Bisnis.com, JAKARTA — Asosiasi Asuransi Jiwa Indonesia (AAJI) mengungkap sederet pengaduan konsumen terkait permasalahan asuransi yang diterima asosiasi dari masyarakat.
Ketua Dewan Pengurus AAJI Budi Tampubolon mengatakan bahwa terdapat beragam pengaduan yang paling banyak diterima asosiasi, yakni mulai permasalahan klaim yang belum diterima hingga polis asuransi yang tak kunjung diterima.
“Klaim belum dibayar, polis belum diterima, kemudian beberapa permintaan nasabah yang dirasakan kok lambat, belum segera ditindaklanjuti,” kata Budi saat ditemui Bisnis di kawasan Menteng, Jakarta, dikutip Minggu (10/12/2023).
Budi menyebut bahwa sejak tahun lalu, tren pengaduan konsumen yang diadukan masyarakat, umumnya seperti itu.
“Umumnya itu terus.

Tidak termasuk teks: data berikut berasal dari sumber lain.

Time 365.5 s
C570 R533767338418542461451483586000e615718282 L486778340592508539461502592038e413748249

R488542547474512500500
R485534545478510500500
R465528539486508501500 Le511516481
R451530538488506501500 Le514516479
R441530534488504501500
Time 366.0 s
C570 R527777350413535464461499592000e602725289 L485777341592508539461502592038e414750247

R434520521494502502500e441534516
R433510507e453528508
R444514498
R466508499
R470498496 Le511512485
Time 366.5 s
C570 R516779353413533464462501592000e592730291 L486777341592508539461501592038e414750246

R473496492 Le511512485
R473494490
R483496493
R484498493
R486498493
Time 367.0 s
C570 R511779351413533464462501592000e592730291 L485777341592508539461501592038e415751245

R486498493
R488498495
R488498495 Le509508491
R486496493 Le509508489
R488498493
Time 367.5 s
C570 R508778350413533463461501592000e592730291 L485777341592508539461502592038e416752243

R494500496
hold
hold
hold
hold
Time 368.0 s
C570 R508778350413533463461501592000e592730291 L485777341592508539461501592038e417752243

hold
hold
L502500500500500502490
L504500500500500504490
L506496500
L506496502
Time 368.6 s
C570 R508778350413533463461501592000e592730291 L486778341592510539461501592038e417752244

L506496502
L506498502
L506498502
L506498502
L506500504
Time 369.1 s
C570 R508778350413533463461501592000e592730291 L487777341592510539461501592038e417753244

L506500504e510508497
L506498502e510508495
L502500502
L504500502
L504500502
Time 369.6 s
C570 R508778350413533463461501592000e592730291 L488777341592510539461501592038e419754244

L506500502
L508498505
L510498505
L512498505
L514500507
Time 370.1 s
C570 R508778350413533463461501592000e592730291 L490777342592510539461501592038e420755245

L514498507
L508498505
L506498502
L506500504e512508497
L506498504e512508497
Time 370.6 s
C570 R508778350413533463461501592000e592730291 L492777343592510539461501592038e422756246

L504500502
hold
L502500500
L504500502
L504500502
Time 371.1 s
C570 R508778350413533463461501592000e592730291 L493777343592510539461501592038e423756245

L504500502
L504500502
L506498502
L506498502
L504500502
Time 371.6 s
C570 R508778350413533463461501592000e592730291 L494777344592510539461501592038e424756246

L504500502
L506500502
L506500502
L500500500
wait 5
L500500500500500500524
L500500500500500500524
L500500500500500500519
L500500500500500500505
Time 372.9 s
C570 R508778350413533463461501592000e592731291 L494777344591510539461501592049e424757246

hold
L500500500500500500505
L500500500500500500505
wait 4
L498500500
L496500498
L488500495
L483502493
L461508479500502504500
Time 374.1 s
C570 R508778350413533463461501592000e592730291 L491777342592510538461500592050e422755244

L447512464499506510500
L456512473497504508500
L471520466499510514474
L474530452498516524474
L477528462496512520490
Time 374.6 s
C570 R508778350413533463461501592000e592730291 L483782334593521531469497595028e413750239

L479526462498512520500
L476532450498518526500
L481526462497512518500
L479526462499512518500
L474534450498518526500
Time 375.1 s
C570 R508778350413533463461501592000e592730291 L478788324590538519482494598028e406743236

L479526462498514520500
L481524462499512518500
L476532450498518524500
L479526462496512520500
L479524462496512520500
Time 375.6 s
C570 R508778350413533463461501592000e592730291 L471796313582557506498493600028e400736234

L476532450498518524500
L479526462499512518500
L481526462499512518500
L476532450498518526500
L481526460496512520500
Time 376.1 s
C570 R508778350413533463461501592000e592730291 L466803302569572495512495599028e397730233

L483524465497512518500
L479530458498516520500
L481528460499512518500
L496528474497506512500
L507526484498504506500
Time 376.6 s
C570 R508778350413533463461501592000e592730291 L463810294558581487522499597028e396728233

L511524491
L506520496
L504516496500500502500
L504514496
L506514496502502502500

Tapi dua [pengaduan konsumen] yang paling besar biasanya klaim kenapa nggak dibayar dan polis kenapa belum diterima,” ungkapnya.
Sebelumnya, Otoritas Jasa Keuangan (OJK) mengungkap permasalahan kesulitan klaim asuransi masih menjadi isu utama di industri perasuransian.
Baca Juga
Kepala Eksekutif Pengawas Perilaku Pelaku Usaha Jasa Keuangan, Edukasi, dan Pelindungan Konsumen OJK Friderica Widyasari Dewi mengatakan bahwa lebih dari 50% pengaduan konsumen terkait asuransi, khususnya kesulitan klaim.
Selain kesulitan klaim, wanita yang akrab disapa Kiki itu menyebut pengaduan konsumen lainnya yang diadukan juga terkait produk yang tidak sesuai dengan penjelasan saat penawaran kepada calon konsumen.
Sama halnya dengan persoalan premi, isu polis yang tidak diketahui, dan tidak dipahami konsumen, hingga persoalan saat pembatalan atau penutupan polis.
“Kalau kita melihat data pengaduan OJK untuk industri asuransi, pokok permasalahan sering diadukan terkait proses klaim,” ujar Kiki dalam konferensi pers Rapat Dewan Komisioner (RDK) OJK Bulanan November 2023 secara virtual, Senin (4/12/2023)
Salah satu penyebab permasalahan kesulitan klaim asuransi karena pre-existing condition. Biasanya, kondisi ini terjadi saat konsumen ingin mengajukan klaim namun ditolak oleh perusahaan asuransi, karena konsumen tidak mengungkapkan fakta material terkait kesehatan maupun riwayat penyakit.
“Ini bisa dia hal, calon konsumen tidak jujur atau kadang-kadang agennya mengatakan sudah tidak apa-apa, jadi banyak halnya, ini yang banyak menyebabkan penolakan klaim,” kata Kiki.
Penyebab lainnya adalah mis-selling. Menurut Kiki, hal yang menyebabkan kondisi mis-selling asuransi juga bisa dari dua sisi.
Dari sisi konsumen misalnya, konsumen yang menandatangani Surat Permintaan Asuransi Jiwa (SPAJ) dalam keadaan kosong.
“Konsumen sudah sangat percaya dengan agen asuransi, ini banyak sekali terjadi bukan hanya di asuransi, juga kadang [terjadi] di perbankan,” tambahnya.
Kemudian, dia menambahkan konsumen yang tidak membaca polis dengan teliti, sehingga tidak paham hak dan kewajibannya sebagai pemegang polis.
Dari sisi perusahaan asuransi, Kiki menuturkan bahwa tenaga pemasar atau agen asuransi tidak menjelaskan produk secara lengkap, akurat, dan jujur kepada calon pemegang polis.
Begitu pula dengan adanya fraud asuransi (kecurangan) yang dilakukan agen asuransi untuk mengejar target.
“Juga, agen terkadang tidak memiliki product knowledge yang memadai atau mumpuni,” lanjutnya.